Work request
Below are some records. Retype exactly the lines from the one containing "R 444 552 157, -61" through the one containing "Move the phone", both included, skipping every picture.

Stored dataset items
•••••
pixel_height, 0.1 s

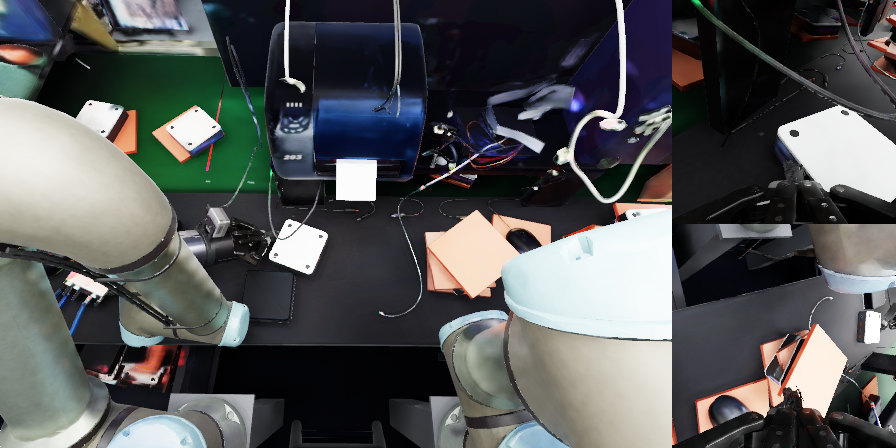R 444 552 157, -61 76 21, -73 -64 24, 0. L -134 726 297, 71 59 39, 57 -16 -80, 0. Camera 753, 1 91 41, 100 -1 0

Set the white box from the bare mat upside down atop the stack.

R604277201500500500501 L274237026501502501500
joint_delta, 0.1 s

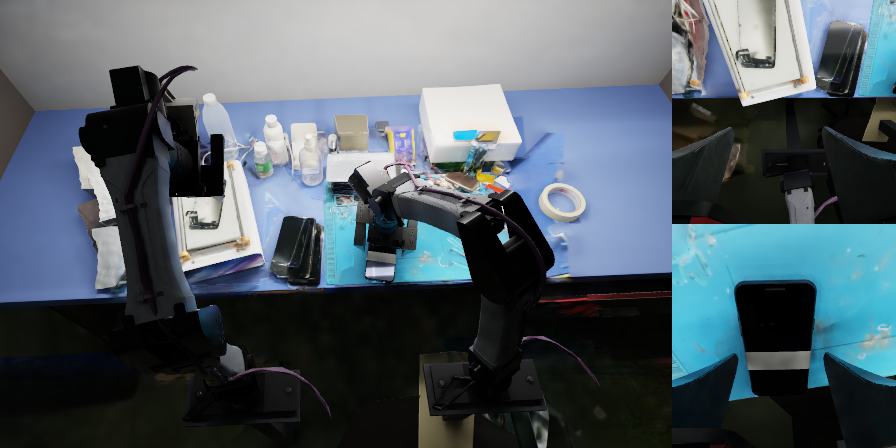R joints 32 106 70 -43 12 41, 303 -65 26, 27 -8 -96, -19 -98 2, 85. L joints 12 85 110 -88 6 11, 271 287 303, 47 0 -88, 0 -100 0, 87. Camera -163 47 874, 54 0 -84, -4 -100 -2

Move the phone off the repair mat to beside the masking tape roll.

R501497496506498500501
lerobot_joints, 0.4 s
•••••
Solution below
R 444 552 157, -61 76 21, -73 -64 24, 0. L -134 726 297, 71 59 39, 57 -16 -80, 0. Camera 753, 1 91 41, 100 -1 0

Set the white box from the bare mat upside down atop the stack.

R604277201500500500501 L274237026501502501500
joint_delta, 0.1 s

R joints 32 106 70 -43 12 41, 303 -65 26, 27 -8 -96, -19 -98 2, 85. L joints 12 85 110 -88 6 11, 271 287 303, 47 0 -88, 0 -100 0, 87. Camera -163 47 874, 54 0 -84, -4 -100 -2

Move the phone off the repair mat to beside the masking tape roll.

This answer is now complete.